Sunday, September 27, 2015

Discriminant Function Analysis

We've just finished logistic regression, which uses a set of variables to predict status on a two-category outcome, such as whether college students graduate or don't graduate. What if we wanted to make finer distinctions, say into three categories: graduated, dropped-out, and transferred to another school?

There is an extension of logistic regression, known as multinomial logistic regression, which uses a series of pairwise comparisons (e.g., dropped-out vs. graduates, transferred vs. graduates). See explanatory PowerPoint in the links section to the right.

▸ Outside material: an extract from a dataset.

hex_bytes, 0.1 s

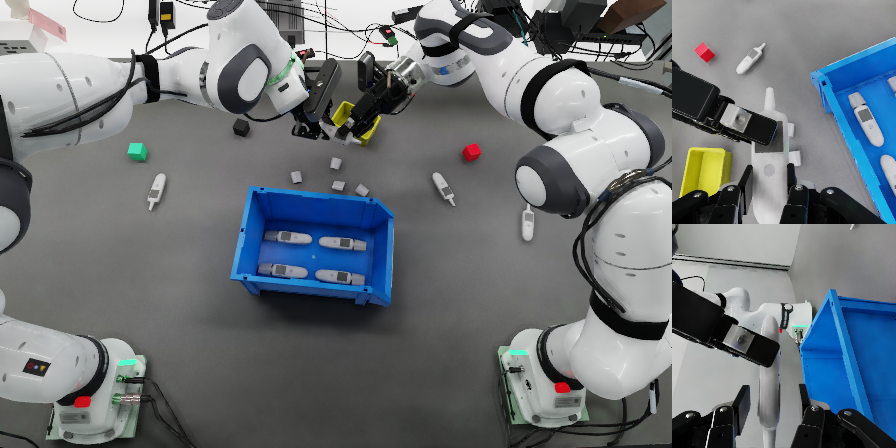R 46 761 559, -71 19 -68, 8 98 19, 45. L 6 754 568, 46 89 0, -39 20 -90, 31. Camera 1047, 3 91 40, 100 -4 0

Discriminant function analysis (DFA) allows you to put all three (or more) groups into one analysis. DFA uses spatial-mathematical principles to map out the three (or more) groups' spatial locations (with each group having a mean or "centroid") on a system of axes defined by the predictor variables.  As a result, you get neat diagrams such as this, this, and this.

DFA, like statistical modeling in general, generates a somewhat oversimplified solution that is accurate for a large proportion of cases, but has some error. An example can be seen in this document (see Figure 4). Classification accuracy is one of the statistics one receives in DFA output.

(A solution that would be accurate for all cases might be popular, but wouldn't be useful. As Nate Silver writes in his book The Signal and The Noise, you would have "an overly specific solution to a general problem. This is overfitting, and it leads to worse predictions"; p. 163 )

The axes, known as canonical discriminant functions, are defined in the structure matrix, which shows correlations between your predictor variables and the functions. An example appears in this document dealing with classification of obsidian archaeological finds (see Figure 7-17 and Table 7-18). A warning: Archaeology is a career that often ends in ruins!

[The presence of groups and coefficients may remind you of MANOVA. According to lecture notes from Andrew Ainsworth, "MANOVA and discriminant function analysis are mathematically identical but are different in terms of emphasis. [Discriminant] is usually concerned with actually putting people into groups (classification) and testing how well (or how poorly) subjects are classified. Essentially, discrim is interested in exactly how the groups are differentiated not just that they are significantly different (as in MANOVA)."]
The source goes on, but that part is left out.